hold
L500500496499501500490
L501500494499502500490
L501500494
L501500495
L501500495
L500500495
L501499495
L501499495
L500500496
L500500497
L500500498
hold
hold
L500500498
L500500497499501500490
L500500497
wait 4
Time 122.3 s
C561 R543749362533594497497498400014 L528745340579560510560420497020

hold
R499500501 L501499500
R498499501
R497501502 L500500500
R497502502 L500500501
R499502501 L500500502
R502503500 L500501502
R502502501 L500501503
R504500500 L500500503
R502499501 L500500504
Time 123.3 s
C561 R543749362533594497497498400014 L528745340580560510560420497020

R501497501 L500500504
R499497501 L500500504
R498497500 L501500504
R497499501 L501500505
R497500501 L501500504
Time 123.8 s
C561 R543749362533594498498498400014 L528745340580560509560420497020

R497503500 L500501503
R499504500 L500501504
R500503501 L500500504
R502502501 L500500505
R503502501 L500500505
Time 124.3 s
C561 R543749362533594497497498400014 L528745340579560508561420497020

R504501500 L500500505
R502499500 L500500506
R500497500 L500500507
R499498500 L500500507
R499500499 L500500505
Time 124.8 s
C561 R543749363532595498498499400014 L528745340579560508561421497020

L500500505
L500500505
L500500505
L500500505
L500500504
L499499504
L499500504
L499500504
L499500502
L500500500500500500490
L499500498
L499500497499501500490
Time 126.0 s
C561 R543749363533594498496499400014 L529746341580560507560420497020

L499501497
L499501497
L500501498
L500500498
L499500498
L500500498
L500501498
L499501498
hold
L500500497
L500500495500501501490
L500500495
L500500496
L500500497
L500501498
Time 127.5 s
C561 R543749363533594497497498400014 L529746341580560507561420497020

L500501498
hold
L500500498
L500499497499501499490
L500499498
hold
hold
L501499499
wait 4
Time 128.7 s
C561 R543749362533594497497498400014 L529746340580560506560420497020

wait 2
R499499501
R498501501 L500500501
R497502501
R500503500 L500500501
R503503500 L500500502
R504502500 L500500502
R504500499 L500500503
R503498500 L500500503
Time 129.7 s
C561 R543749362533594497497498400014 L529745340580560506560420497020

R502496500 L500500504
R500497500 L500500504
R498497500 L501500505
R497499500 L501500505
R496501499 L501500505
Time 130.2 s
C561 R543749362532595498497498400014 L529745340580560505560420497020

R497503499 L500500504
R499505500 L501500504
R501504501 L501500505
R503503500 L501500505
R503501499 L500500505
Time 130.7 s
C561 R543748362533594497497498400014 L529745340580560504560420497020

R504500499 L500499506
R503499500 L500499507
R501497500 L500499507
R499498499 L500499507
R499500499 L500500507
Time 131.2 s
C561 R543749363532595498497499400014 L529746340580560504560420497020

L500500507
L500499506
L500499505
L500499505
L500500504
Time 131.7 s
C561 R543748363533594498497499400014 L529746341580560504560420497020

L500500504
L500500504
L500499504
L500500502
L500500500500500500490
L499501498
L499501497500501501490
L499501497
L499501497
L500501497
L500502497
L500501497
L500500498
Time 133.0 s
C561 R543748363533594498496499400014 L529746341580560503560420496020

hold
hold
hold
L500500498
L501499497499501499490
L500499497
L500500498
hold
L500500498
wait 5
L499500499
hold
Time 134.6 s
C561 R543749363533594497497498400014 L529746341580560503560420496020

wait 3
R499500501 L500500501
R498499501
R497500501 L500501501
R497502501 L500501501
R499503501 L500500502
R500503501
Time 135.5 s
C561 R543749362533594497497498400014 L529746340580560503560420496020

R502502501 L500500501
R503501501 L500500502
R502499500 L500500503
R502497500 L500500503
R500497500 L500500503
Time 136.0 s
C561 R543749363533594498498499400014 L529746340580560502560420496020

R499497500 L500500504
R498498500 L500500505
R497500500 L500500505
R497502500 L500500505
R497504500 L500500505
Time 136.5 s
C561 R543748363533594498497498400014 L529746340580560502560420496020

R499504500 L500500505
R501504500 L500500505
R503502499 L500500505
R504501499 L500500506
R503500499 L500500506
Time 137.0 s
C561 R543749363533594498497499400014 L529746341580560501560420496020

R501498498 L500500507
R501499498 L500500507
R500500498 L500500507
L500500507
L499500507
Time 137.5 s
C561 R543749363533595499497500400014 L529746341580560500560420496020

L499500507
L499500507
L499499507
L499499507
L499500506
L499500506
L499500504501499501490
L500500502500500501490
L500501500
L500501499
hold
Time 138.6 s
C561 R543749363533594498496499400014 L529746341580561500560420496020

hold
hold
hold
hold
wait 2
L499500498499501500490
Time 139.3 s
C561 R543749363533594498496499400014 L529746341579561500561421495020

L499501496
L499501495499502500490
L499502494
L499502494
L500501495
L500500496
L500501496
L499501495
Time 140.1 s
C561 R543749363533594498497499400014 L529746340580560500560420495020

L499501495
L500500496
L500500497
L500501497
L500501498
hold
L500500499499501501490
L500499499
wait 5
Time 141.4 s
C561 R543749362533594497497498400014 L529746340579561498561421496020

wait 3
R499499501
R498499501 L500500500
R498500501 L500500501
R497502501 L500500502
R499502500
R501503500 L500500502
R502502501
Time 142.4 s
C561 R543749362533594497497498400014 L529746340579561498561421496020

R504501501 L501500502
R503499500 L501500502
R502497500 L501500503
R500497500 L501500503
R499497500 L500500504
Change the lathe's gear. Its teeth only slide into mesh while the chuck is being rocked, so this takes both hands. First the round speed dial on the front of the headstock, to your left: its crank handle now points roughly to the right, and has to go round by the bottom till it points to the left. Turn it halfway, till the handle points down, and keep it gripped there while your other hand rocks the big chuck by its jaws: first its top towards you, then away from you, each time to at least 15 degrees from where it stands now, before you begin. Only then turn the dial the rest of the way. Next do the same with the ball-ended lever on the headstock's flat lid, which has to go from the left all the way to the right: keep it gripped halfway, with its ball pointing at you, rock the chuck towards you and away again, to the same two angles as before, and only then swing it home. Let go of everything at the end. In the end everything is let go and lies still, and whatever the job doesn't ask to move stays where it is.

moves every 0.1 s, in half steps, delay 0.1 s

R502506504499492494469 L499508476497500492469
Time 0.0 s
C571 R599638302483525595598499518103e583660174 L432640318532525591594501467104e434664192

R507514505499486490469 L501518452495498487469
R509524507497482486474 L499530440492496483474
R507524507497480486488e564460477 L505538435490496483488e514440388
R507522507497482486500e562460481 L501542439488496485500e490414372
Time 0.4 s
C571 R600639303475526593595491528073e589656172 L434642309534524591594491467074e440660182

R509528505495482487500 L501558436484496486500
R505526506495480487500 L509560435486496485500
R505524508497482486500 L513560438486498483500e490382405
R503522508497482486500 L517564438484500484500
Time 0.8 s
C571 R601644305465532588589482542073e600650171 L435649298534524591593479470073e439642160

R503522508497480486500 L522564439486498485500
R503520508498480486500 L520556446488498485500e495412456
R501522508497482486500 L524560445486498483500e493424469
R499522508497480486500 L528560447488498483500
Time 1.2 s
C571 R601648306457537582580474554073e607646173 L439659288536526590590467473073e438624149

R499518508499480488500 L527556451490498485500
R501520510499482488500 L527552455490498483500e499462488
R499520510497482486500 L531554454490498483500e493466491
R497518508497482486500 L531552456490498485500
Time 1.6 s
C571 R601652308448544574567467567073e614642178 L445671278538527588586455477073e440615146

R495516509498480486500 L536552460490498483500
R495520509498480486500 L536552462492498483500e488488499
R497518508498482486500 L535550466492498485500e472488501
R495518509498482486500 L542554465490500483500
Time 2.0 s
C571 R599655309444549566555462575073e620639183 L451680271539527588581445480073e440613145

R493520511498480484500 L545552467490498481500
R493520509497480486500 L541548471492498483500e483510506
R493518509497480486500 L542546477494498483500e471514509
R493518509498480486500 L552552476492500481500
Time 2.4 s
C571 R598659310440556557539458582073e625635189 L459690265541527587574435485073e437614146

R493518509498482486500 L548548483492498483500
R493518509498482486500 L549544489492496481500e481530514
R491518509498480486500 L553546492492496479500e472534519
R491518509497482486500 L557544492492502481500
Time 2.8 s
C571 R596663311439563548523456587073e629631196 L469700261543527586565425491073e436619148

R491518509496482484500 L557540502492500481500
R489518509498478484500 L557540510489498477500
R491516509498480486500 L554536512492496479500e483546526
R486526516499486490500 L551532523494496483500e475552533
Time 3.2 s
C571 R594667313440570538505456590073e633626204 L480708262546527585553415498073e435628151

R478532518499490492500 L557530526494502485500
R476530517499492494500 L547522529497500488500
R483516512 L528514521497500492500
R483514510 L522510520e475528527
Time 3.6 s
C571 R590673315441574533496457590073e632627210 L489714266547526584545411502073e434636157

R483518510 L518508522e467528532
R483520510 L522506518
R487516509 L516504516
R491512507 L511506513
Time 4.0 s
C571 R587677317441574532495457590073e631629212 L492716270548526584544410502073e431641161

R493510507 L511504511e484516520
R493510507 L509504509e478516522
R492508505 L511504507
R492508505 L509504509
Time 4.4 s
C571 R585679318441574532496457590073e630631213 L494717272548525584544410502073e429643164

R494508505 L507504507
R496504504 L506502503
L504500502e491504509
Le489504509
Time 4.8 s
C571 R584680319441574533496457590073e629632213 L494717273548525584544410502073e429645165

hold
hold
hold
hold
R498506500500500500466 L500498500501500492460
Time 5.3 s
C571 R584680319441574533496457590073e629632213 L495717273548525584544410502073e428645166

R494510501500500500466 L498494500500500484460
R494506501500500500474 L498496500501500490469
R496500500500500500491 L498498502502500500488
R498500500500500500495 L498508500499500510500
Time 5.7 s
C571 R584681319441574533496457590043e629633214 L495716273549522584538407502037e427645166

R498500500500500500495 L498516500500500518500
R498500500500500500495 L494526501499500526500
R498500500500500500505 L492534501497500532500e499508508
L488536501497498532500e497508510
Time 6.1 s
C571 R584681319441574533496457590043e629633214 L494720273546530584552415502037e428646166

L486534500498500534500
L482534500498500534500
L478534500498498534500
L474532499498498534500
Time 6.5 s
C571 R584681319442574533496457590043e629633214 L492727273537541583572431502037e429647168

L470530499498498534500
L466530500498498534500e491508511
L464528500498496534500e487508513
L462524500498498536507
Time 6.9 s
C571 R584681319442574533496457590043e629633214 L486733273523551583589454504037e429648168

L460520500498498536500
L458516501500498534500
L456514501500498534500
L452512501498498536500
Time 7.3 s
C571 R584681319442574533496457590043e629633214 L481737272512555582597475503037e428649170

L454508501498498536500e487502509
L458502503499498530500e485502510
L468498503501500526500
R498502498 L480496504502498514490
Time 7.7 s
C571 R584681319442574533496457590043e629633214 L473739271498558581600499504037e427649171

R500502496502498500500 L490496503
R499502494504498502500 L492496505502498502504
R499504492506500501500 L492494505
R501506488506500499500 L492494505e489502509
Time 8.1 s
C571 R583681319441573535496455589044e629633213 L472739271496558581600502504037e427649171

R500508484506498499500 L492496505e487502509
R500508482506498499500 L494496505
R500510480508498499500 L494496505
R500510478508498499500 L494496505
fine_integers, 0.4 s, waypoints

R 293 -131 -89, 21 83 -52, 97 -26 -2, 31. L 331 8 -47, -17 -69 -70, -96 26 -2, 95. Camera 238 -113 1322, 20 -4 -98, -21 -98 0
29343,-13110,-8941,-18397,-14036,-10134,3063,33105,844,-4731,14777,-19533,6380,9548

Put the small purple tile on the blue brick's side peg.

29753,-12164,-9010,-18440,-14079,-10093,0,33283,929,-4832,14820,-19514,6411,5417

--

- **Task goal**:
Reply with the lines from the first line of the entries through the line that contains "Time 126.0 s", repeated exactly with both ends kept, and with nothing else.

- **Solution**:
hold
L500500496499501500490
L501500494499502500490
L501500494
L501500495
L501500495
L500500495
L501499495
L501499495
L500500496
L500500497
L500500498
hold
hold
L500500498
L500500497499501500490
L500500497
wait 4
Time 122.3 s
C561 R543749362533594497497498400014 L528745340579560510560420497020

hold
R499500501 L501499500
R498499501
R497501502 L500500500
R497502502 L500500501
R499502501 L500500502
R502503500 L500501502
R502502501 L500501503
R504500500 L500500503
R502499501 L500500504
Time 123.3 s
C561 R543749362533594497497498400014 L528745340580560510560420497020

R501497501 L500500504
R499497501 L500500504
R498497500 L501500504
R497499501 L501500505
R497500501 L501500504
Time 123.8 s
C561 R543749362533594498498498400014 L528745340580560509560420497020

R497503500 L500501503
R499504500 L500501504
R500503501 L500500504
R502502501 L500500505
R503502501 L500500505
Time 124.3 s
C561 R543749362533594497497498400014 L528745340579560508561420497020

R504501500 L500500505
R502499500 L500500506
R500497500 L500500507
R499498500 L500500507
R499500499 L500500505
Time 124.8 s
C561 R543749363532595498498499400014 L528745340579560508561421497020

L500500505
L500500505
L500500505
L500500505
L500500504
L499499504
L499500504
L499500504
L499500502
L500500500500500500490
L499500498
L499500497499501500490
Time 126.0 s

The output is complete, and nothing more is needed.